I knew it was coming from the news, but didn't know if it would affect our school until last Thursday - so a week to sort childcare. We have no family help so I have to work from home that day and it's a right fricking pain (I'm lucky I CAN work from home, I know, but I've got to let people down by not being in the office).

And school is childcare for me - I've already paid for after-school club that day and that's out.

It's possible to feel sorry for teachers (and I do) and support their right to take industrial action, while being pissed off. It is a massive pain in the arse, but so is a child being ill, the childminder being off etc. Just one of the many joys of the working parent.

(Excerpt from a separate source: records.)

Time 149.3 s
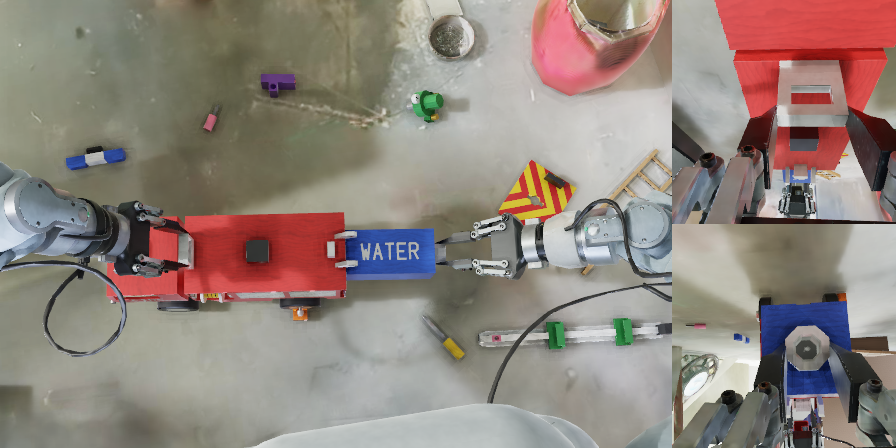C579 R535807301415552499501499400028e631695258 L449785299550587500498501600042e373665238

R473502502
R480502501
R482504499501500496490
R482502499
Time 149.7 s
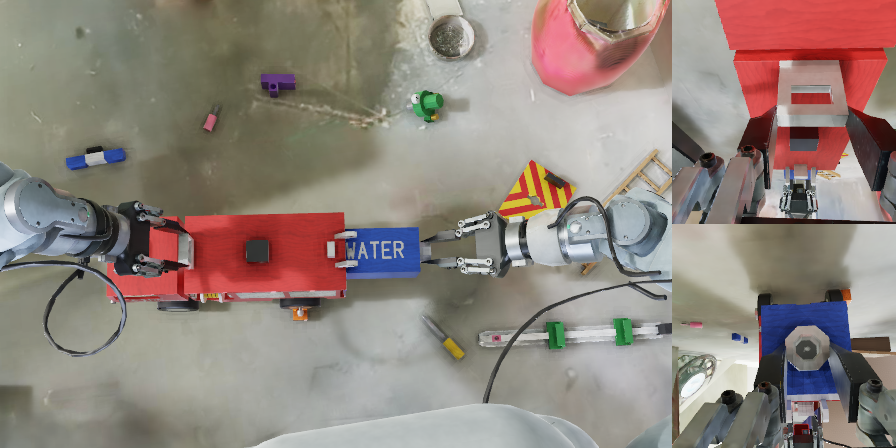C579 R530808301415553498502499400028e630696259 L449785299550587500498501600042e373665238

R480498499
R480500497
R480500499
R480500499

ICanSeeTheSun Mon 07-Jul-14 13:47:25

I still haven't had any communication from the school about this. I'm having an operation tomorrow and I need to get this sorted, i 100% agree with teacher rights to strike. I just want to know if I need child are or not

YouTheCat Mon 07-Jul-14 13:47:34

Heads aren't actually allowed to ask their staff if they are going to strike.

The fact that UNISON is striking too (so TAs etc) means that most schools will probably be affected.

IscreamUscream Mon 07-Jul-14 13:47:41

It's school not child care... Yes it's school a place of education for children to attend five days a week. I understand it is a hard time for Teachers but they should not be possibly doing this yet again for the third time in a year and so near to the end of term and the six weeks holidays. People will start to lose sympathy with them and the cause.
Maybe parents are busy and run of their feet to take notice of the news that they will now have to loose a days annual leave because Teachers are not where they are supposed to be that day, yabu

flowery Mon 07-Jul-14 13:48:18

"There may be action" and it being on the news don't really count as notice imo. If people have to organise time off work/childcare etc, they need to know definitely either way. So whenever they get definitely told this is happening, the school will be closed (or whatever), that's the point they've had notice and can start making arrangements.

And the OP is right there is a missing apostrophe! 2 days' notice.

Letter went out last week giving the date and saying they might have to close. Lots of people saying they didn't get it - I can't comment on that as both of mine came home with one. Email notification of definite closure this morning. I think they only found out how many staff were striking this morning.

I know it isn't easy getting childcare but the school have played it OK here as far as I'm concerned. And I am 100% behind the teachers.

Lilaclily Mon 07-Jul-14 13:49:03

We haven't had anything saying our school will or not be closed

YouTheCat Mon 07-Jul-14 13:50:44

Omg, flowery, you're right. I am mortified. grin

D0oinMeCleanin Mon 07-Jul-14 13:51:05

We were given notice on Friday. The dc's school try to keep as many classes as possible open during strikes, so we never know if we will be effected until we get the letter despite news coverage.

They sent a text message today, outlining changes since the letter on Friday.

And as I said on the last thread in the same vein, if school is not childcare, then someone really ought to remind the government of this.

I support anyone's right to strike but things need to be put into place by the government to support working parents. They do, after all, expect parents to work when their child reaches school age, thus implying that school is a reliable form of childcare.

It's OK, I'm the English teacher one who left it out!